Later, came my sweet little princess and only daughter. What a jewel she is. I love her very much. I think she really does have me around her little finger. She is my special girl and a daddy's girl. I love that. A lot. She just started Kindergarten this year and is really enjoying it. She is a little on the bossy side (I guess if you had had 3 brothers to fight off, you would be too) and a true hint-ter. "Daddy, that candy sure looks good!". Sounds like me when I was little. I learned my lesson young to simply ask for what you want. She is a girly-girl 150%. She loves to play dress-up (poor bug (son #2)- he gets roped into playing house and baby all the time), she loves doing her hair, and she simply must do her makeup and sticker earrings everyday. She cracks me up! She has a great spirit about her and is fun to be around. She is also very loving and is a great hug giver!
Next came son #2. What a cutie. As he has grown, he has really developed a very independent attitude (and that is putting it mildly). The foot stomping and grunting won't ever make me love him less, just worry more about how he will behave when faced with a problem later in life. But nothing, and I mean, nothing can beat him running to me when I come home from school and scream "Daddy!" and jump into my arms and hug me, and then tell me, "Daddy, I missed you today!". Man, talk about melting a guys heart. I love you bug!
That brings us to my last (at least for the time being- or maybe forever) son #3. What a joy he has been. It was hard for me at first. He wanted nothing to do with me. That was hard. I wanted to hold him and love him. Then, thanks for CORE Academy (see past posts of oodles of info on this topic) I got to spend the summer with him. I saw him everyday. I got to play with him, I got to read to him, and hold him while he went to sleep. By the end of the summer, we became great buds. In fact, now, when I get home from school, he will toddle over to me with a bug smile and his arms raised and want to be picked up. That is so wonderful. I love his smile and his giggle when you tickle him.
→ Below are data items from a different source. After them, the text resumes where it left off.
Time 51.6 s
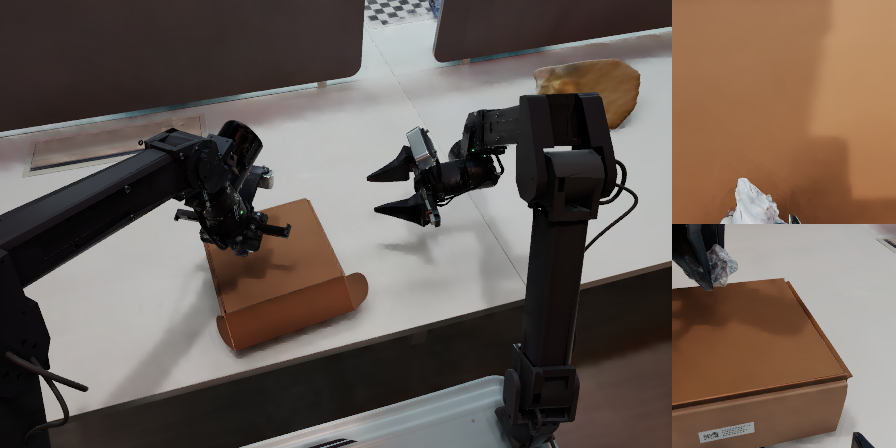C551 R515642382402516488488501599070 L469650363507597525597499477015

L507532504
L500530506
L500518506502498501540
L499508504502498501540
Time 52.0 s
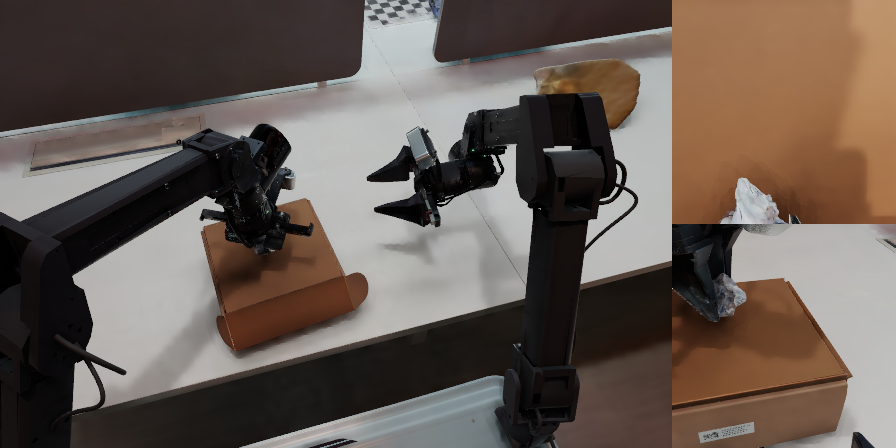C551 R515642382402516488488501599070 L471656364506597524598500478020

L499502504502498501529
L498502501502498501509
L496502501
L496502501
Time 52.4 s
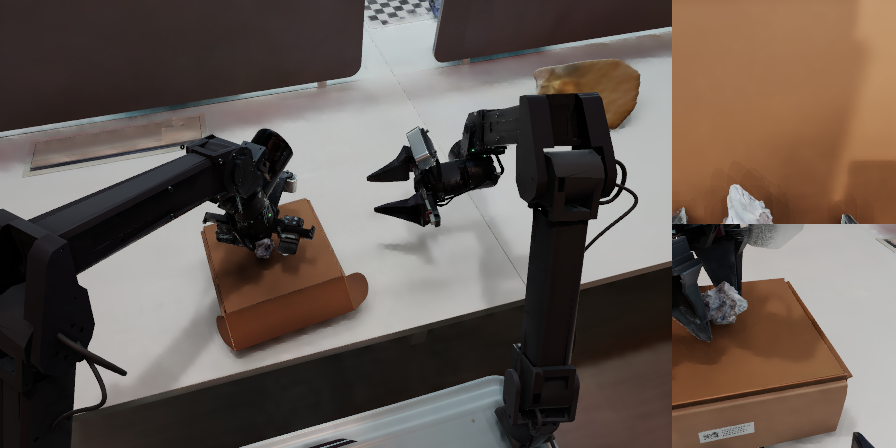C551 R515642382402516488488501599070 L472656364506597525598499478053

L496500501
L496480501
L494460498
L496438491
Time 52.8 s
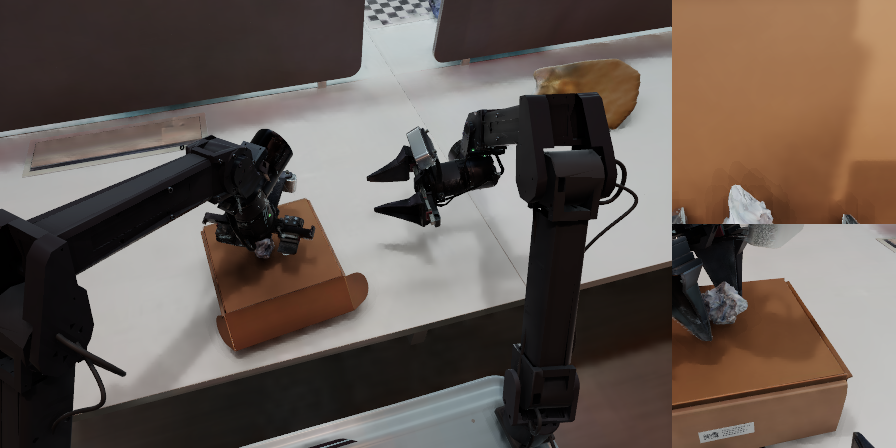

Man, what a blessing he is.
I don't think I would give up, trade, or redo anything about my life. I have been through a lot, but I have learned so much from those experiences. That is the best part. Those experiences make us who and what we are. I can't, no, I WON'T imagine my life without my wife and children. Thank the Lord for families and love. I wouldn't be here telling you this except for that!
Thanks for sharing this special 100th post with me. I hope you have a great day!